# Characterizing sleep-related phenotypes with patient-reported outcomes in Parkinson’s disease

**Authors:** Sandeep Grover, Celina Chand, Mollie McKenzie Acuff, Joshua Farahnik, Laurie K. Mischley

PMC · DOI: 10.3389/fnagi.2025.1630150 · Frontiers in Aging Neuroscience · 2025-10-16

## TL;DR

This study explores how sleep problems in Parkinson’s disease are linked to various symptoms like fatigue and anxiety, using patient-reported outcomes to better understand their impact on quality of life.

## Contribution

The study introduces a detailed characterization of sleep-related phenotypes in Parkinson’s disease using the PRO-PD tool for symptom-level analysis.

## Key findings

- 70.2% of Parkinson’s disease patients reported poor sleep quality using the PSQI.
- Poor sleep quality was strongly correlated with self-reported insomnia, fatigue, anxiety, and depression.
- The PRO-PD identified additional symptoms like poor balance and social withdrawal linked to sleep disturbances.

## Abstract

Sleep disturbances are common in Parkinson’s disease (PD) and significantly impact patients’ quality of life. However, the clinical symptoms associated with poor sleep remain underexplored. The Patient-Reported Outcomes in PD (PRO-PD) is a remote patient monitoring tool enabling symptom-level resolution. The goal of this study was to use the PRO-PD to describe symptomatic differences associated with sleep quality.
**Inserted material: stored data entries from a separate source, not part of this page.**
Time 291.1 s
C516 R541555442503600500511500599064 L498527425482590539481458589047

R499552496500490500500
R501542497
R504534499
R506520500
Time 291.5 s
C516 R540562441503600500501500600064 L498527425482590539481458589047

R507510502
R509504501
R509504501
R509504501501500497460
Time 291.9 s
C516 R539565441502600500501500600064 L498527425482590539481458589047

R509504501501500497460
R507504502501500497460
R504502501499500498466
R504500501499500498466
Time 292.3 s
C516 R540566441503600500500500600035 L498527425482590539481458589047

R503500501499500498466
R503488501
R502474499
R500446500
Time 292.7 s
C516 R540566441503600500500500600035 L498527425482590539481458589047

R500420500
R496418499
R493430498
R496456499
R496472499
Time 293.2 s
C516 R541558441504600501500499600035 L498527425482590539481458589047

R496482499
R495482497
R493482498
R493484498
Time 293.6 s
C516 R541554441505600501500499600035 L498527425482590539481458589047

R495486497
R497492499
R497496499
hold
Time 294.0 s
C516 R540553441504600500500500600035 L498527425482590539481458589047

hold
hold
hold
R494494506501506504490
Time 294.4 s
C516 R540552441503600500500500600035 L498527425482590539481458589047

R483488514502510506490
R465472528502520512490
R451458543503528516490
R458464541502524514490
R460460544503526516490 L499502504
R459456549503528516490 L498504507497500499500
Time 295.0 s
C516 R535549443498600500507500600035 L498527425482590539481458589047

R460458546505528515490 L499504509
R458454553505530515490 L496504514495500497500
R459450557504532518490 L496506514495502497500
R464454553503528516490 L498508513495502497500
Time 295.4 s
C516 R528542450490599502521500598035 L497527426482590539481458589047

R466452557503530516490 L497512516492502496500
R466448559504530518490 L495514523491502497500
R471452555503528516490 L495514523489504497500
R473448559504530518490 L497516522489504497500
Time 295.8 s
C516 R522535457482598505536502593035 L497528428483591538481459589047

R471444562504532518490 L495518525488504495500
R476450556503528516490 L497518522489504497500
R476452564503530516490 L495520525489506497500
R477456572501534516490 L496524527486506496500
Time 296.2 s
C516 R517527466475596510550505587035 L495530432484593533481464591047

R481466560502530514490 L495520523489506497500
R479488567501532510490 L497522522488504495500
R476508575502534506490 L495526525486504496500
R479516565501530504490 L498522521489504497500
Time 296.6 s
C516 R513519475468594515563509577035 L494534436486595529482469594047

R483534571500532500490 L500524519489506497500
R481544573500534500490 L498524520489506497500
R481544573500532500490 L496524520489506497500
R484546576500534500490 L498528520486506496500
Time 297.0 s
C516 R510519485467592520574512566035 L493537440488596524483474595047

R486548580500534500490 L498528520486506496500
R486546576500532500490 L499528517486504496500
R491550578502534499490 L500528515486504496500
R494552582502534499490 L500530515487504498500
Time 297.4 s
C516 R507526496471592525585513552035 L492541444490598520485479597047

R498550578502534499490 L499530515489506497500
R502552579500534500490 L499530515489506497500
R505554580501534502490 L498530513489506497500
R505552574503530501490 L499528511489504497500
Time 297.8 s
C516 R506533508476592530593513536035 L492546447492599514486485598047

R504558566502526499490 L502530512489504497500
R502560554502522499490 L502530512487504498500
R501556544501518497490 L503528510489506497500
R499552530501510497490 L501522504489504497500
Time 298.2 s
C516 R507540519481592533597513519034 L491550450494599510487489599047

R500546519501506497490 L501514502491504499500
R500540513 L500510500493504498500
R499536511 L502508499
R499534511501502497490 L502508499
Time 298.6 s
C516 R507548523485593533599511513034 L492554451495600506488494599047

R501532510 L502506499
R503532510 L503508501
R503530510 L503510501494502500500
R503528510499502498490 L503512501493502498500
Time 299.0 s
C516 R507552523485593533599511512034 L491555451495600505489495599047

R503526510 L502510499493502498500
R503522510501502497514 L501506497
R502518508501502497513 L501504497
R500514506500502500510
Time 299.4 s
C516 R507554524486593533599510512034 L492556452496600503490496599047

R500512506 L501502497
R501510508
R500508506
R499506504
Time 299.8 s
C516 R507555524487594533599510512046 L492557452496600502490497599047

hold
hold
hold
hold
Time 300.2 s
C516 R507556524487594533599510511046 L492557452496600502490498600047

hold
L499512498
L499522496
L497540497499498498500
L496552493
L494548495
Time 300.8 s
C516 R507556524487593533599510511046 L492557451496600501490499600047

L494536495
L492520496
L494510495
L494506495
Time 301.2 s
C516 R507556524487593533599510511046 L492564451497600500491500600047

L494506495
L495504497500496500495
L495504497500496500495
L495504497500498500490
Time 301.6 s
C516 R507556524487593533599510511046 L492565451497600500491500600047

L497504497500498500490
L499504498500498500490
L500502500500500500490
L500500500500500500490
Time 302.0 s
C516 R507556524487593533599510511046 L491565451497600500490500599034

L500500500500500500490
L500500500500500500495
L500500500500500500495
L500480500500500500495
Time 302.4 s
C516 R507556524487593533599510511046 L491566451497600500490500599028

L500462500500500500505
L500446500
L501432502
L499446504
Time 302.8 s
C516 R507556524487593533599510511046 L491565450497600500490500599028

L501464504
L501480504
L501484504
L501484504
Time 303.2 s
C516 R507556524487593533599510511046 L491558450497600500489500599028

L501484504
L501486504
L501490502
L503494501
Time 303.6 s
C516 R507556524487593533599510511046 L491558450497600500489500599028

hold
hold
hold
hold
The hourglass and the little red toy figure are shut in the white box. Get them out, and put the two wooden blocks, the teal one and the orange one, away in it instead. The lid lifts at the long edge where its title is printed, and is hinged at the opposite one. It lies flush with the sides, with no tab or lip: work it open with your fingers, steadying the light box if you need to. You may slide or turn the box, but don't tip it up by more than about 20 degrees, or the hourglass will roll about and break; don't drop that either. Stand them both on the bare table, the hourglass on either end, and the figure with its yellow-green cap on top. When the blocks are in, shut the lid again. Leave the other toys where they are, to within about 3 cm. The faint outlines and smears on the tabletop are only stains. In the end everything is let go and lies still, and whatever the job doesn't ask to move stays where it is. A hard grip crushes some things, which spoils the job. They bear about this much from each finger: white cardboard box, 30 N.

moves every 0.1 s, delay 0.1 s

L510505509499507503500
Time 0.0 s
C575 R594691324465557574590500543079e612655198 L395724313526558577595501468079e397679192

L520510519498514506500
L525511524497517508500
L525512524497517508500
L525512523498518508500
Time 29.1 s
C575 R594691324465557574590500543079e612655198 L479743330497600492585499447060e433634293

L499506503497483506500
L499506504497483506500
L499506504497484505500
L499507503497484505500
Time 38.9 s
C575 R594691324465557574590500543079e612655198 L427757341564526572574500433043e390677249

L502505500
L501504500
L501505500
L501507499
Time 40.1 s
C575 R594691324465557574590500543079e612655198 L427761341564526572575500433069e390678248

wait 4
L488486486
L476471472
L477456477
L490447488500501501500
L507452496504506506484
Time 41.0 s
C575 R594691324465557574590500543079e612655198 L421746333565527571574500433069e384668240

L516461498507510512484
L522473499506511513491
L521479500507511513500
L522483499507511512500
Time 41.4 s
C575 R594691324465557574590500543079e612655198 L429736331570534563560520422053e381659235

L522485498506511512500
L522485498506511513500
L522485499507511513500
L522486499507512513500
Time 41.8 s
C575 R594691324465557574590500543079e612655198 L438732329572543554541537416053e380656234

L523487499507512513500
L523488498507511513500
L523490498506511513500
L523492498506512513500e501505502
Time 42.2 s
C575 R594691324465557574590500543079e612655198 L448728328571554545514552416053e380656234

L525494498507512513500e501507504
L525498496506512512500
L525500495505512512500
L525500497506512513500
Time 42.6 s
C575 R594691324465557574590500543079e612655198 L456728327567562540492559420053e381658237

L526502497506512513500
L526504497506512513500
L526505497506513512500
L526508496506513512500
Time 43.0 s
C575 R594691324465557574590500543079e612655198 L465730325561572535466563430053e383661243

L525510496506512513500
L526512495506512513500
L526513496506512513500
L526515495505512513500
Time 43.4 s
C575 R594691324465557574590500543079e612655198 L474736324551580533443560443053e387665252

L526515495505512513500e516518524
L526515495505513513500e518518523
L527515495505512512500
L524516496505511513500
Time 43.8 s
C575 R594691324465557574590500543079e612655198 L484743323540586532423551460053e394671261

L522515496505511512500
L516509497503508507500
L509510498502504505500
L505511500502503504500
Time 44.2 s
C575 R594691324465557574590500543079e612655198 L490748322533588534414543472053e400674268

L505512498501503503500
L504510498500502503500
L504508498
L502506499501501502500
A cross-sectional analysis was conducted using baseline data of an ongoing prospective cohort study of patients with idiopathic PD (IPD). Sleep quality was assessed using the Pittsburgh Sleep Quality Index (PSQI), while disease severity was evaluated using the PRO-PD. Multivariable regression analysis was performed to judge the association between PSQI and PRO-PD, adjusting for age, gender, income, and years since diagnosis.

Among 331 participants, 70.2% of patients with IPD reported poor sleep quality (PSQI>5). Furthermore, a significant positive correlation was observed between PSQI scores and PRO-PD scores (p = 2.24 × 10−12). Multivariable regression analysis confirmed this association, with each unit increase in the PSQI score corresponding to a 39.7-unit increase in the PRO-PD score (p = 1.25 × 10−8). Sleep quality was most strongly correlated with self-reported insomnia (ρ = 0.69), with moderate associations observed for fatigue, anxiety, poor balance, depression, and apathy (ρ = 0.29–0.37), and weaker associations with myalgia, visual complaints, cognition, restless legs, gait, posture, and urinary symptoms (ρ = 0.20–0.28).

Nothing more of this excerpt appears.